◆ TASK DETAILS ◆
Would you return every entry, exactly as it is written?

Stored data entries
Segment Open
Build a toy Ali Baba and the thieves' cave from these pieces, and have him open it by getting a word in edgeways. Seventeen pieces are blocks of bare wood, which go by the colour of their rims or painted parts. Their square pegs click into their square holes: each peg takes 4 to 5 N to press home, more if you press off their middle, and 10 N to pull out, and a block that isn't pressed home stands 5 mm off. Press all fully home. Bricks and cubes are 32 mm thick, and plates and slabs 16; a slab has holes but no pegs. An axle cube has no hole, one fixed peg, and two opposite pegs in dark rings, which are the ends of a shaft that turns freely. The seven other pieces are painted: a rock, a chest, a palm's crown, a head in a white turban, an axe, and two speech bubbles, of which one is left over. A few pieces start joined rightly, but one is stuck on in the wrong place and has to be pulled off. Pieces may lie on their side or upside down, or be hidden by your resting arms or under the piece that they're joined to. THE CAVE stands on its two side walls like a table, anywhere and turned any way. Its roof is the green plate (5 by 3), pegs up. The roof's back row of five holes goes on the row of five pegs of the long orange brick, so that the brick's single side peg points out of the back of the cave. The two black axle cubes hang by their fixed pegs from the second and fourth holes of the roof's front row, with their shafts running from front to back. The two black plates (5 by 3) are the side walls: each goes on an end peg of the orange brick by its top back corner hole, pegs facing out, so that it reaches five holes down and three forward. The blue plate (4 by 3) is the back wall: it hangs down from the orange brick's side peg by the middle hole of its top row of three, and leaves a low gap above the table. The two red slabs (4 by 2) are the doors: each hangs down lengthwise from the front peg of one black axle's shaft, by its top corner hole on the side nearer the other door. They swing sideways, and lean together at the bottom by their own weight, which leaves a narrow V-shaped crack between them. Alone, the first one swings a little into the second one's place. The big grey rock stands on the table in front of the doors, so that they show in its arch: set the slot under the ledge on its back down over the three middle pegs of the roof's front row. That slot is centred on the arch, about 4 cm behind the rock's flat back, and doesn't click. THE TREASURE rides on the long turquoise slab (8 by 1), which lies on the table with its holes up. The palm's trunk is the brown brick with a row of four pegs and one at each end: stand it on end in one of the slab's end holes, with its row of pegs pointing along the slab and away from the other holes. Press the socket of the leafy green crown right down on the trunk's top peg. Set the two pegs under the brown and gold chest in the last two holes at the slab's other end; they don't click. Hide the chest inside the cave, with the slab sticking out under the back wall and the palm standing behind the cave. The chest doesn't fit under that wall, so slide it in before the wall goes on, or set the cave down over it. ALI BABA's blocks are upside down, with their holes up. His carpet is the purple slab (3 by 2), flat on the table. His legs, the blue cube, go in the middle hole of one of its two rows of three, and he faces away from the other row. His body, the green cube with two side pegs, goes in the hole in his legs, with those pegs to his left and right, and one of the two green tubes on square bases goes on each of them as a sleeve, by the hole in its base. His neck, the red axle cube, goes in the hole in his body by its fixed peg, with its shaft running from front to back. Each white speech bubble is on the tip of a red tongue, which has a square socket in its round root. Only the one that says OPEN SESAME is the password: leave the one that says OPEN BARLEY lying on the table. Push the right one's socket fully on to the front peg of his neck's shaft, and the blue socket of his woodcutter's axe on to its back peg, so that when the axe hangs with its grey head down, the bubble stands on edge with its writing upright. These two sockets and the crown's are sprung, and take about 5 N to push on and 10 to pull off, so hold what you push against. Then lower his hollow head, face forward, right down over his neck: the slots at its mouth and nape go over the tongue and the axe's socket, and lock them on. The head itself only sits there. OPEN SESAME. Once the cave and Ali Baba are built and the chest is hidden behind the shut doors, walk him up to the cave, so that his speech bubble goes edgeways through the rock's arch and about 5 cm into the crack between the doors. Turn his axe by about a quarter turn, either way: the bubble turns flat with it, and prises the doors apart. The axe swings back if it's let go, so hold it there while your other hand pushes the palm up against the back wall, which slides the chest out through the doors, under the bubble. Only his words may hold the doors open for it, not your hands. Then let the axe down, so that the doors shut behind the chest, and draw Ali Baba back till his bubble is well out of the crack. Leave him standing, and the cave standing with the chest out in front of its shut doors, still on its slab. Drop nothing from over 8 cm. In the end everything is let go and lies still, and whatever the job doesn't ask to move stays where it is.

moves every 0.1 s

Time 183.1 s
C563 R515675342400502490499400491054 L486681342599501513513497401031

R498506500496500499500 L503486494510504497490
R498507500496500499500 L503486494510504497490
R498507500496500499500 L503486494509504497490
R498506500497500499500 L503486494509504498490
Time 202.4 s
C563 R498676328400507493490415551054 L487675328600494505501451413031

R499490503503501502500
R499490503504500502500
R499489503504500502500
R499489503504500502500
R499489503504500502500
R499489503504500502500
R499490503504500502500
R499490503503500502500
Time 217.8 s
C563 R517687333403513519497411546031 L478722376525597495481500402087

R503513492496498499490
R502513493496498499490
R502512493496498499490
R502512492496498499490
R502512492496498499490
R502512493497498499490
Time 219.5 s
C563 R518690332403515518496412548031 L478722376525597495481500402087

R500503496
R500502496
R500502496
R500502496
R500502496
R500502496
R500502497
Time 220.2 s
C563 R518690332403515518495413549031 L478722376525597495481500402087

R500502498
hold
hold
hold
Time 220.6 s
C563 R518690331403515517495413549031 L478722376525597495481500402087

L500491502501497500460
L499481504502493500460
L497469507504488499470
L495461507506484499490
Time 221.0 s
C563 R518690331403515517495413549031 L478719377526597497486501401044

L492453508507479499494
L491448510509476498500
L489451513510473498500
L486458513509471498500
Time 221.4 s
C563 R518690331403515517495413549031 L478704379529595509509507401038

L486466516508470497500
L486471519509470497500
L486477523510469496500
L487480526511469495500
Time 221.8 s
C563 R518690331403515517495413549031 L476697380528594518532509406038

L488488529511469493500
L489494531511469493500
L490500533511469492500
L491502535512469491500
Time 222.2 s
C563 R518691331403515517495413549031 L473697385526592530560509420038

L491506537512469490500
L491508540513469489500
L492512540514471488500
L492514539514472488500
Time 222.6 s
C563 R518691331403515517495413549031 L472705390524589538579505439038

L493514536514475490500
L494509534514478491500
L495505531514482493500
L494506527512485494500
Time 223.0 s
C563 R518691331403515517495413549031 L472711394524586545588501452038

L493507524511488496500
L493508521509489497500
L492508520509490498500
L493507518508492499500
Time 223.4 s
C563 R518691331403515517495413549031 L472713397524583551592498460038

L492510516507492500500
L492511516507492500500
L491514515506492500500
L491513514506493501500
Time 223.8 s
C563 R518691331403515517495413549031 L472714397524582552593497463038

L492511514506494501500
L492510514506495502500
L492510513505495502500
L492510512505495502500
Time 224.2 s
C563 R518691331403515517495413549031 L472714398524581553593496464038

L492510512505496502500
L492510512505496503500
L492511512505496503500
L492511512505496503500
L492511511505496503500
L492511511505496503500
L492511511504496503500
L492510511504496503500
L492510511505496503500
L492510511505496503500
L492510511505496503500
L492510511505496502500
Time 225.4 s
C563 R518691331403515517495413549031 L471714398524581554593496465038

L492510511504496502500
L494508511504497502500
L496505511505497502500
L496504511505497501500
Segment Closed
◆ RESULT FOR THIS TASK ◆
Build a toy Ali Baba and the thieves' cave from these pieces, and have him open it by getting a word in edgeways. Seventeen pieces are blocks of bare wood, which go by the colour of their rims or painted parts. Their square pegs click into their square holes: each peg takes 4 to 5 N to press home, more if you press off their middle, and 10 N to pull out, and a block that isn't pressed home stands 5 mm off. Press all fully home. Bricks and cubes are 32 mm thick, and plates and slabs 16; a slab has holes but no pegs. An axle cube has no hole, one fixed peg, and two opposite pegs in dark rings, which are the ends of a shaft that turns freely. The seven other pieces are painted: a rock, a chest, a palm's crown, a head in a white turban, an axe, and two speech bubbles, of which one is left over. A few pieces start joined rightly, but one is stuck on in the wrong place and has to be pulled off. Pieces may lie on their side or upside down, or be hidden by your resting arms or under the piece that they're joined to. THE CAVE stands on its two side walls like a table, anywhere and turned any way. Its roof is the green plate (5 by 3), pegs up. The roof's back row of five holes goes on the row of five pegs of the long orange brick, so that the brick's single side peg points out of the back of the cave. The two black axle cubes hang by their fixed pegs from the second and fourth holes of the roof's front row, with their shafts running from front to back. The two black plates (5 by 3) are the side walls: each goes on an end peg of the orange brick by its top back corner hole, pegs facing out, so that it reaches five holes down and three forward. The blue plate (4 by 3) is the back wall: it hangs down from the orange brick's side peg by the middle hole of its top row of three, and leaves a low gap above the table. The two red slabs (4 by 2) are the doors: each hangs down lengthwise from the front peg of one black axle's shaft, by its top corner hole on the side nearer the other door. They swing sideways, and lean together at the bottom by their own weight, which leaves a narrow V-shaped crack between them. Alone, the first one swings a little into the second one's place. The big grey rock stands on the table in front of the doors, so that they show in its arch: set the slot under the ledge on its back down over the three middle pegs of the roof's front row. That slot is centred on the arch, about 4 cm behind the rock's flat back, and doesn't click. THE TREASURE rides on the long turquoise slab (8 by 1), which lies on the table with its holes up. The palm's trunk is the brown brick with a row of four pegs and one at each end: stand it on end in one of the slab's end holes, with its row of pegs pointing along the slab and away from the other holes. Press the socket of the leafy green crown right down on the trunk's top peg. Set the two pegs under the brown and gold chest in the last two holes at the slab's other end; they don't click. Hide the chest inside the cave, with the slab sticking out under the back wall and the palm standing behind the cave. The chest doesn't fit under that wall, so slide it in before the wall goes on, or set the cave down over it. ALI BABA's blocks are upside down, with their holes up. His carpet is the purple slab (3 by 2), flat on the table. His legs, the blue cube, go in the middle hole of one of its two rows of three, and he faces away from the other row. His body, the green cube with two side pegs, goes in the hole in his legs, with those pegs to his left and right, and one of the two green tubes on square bases goes on each of them as a sleeve, by the hole in its base. His neck, the red axle cube, goes in the hole in his body by its fixed peg, with its shaft running from front to back. Each white speech bubble is on the tip of a red tongue, which has a square socket in its round root. Only the one that says OPEN SESAME is the password: leave the one that says OPEN BARLEY lying on the table. Push the right one's socket fully on to the front peg of his neck's shaft, and the blue socket of his woodcutter's axe on to its back peg, so that when the axe hangs with its grey head down, the bubble stands on edge with its writing upright. These two sockets and the crown's are sprung, and take about 5 N to push on and 10 to pull off, so hold what you push against. Then lower his hollow head, face forward, right down over his neck: the slots at its mouth and nape go over the tongue and the axe's socket, and lock them on. The head itself only sits there. OPEN SESAME. Once the cave and Ali Baba are built and the chest is hidden behind the shut doors, walk him up to the cave, so that his speech bubble goes edgeways through the rock's arch and about 5 cm into the crack between the doors. Turn his axe by about a quarter turn, either way: the bubble turns flat with it, and prises the doors apart. The axe swings back if it's let go, so hold it there while your other hand pushes the palm up against the back wall, which slides the chest out through the doors, under the bubble. Only his words may hold the doors open for it, not your hands. Then let the axe down, so that the doors shut behind the chest, and draw Ali Baba back till his bubble is well out of the crack. Leave him standing, and the cave standing with the chest out in front of its shut doors, still on its slab. Drop nothing from over 8 cm. In the end everything is let go and lies still, and whatever the job doesn't ask to move stays where it is.

moves every 0.1 s

Time 183.1 s
C563 R515675342400502490499400491054 L486681342599501513513497401031

R498506500496500499500 L503486494510504497490
R498507500496500499500 L503486494510504497490
R498507500496500499500 L503486494509504497490
R498506500497500499500 L503486494509504498490
Time 202.4 s
C563 R498676328400507493490415551054 L487675328600494505501451413031

R499490503503501502500
R499490503504500502500
R499489503504500502500
R499489503504500502500
R499489503504500502500
R499489503504500502500
R499490503504500502500
R499490503503500502500
Time 217.8 s
C563 R517687333403513519497411546031 L478722376525597495481500402087

R503513492496498499490
R502513493496498499490
R502512493496498499490
R502512492496498499490
R502512492496498499490
R502512493497498499490
Time 219.5 s
C563 R518690332403515518496412548031 L478722376525597495481500402087

R500503496
R500502496
R500502496
R500502496
R500502496
R500502496
R500502497
Time 220.2 s
C563 R518690332403515518495413549031 L478722376525597495481500402087

R500502498
hold
hold
hold
Time 220.6 s
C563 R518690331403515517495413549031 L478722376525597495481500402087

L500491502501497500460
L499481504502493500460
L497469507504488499470
L495461507506484499490
Time 221.0 s
C563 R518690331403515517495413549031 L478719377526597497486501401044

L492453508507479499494
L491448510509476498500
L489451513510473498500
L486458513509471498500
Time 221.4 s
C563 R518690331403515517495413549031 L478704379529595509509507401038

L486466516508470497500
L486471519509470497500
L486477523510469496500
L487480526511469495500
Time 221.8 s
C563 R518690331403515517495413549031 L476697380528594518532509406038

L488488529511469493500
L489494531511469493500
L490500533511469492500
L491502535512469491500
Time 222.2 s
C563 R518691331403515517495413549031 L473697385526592530560509420038

L491506537512469490500
L491508540513469489500
L492512540514471488500
L492514539514472488500
Time 222.6 s
C563 R518691331403515517495413549031 L472705390524589538579505439038

L493514536514475490500
L494509534514478491500
L495505531514482493500
L494506527512485494500
Time 223.0 s
C563 R518691331403515517495413549031 L472711394524586545588501452038

L493507524511488496500
L493508521509489497500
L492508520509490498500
L493507518508492499500
Time 223.4 s
C563 R518691331403515517495413549031 L472713397524583551592498460038

L492510516507492500500
L492511516507492500500
L491514515506492500500
L491513514506493501500
Time 223.8 s
C563 R518691331403515517495413549031 L472714397524582552593497463038

L492511514506494501500
L492510514506495502500
L492510513505495502500
L492510512505495502500
Time 224.2 s
C563 R518691331403515517495413549031 L472714398524581553593496464038

L492510512505496502500
L492510512505496503500
L492511512505496503500
L492511512505496503500
L492511511505496503500
L492511511505496503500
L492511511504496503500
L492510511504496503500
L492510511505496503500
L492510511505496503500
L492510511505496503500
L492510511505496502500
Time 225.4 s
C563 R518691331403515517495413549031 L471714398524581554593496465038

L492510511504496502500
L494508511504497502500
L496505511505497502500
L496504511505497501500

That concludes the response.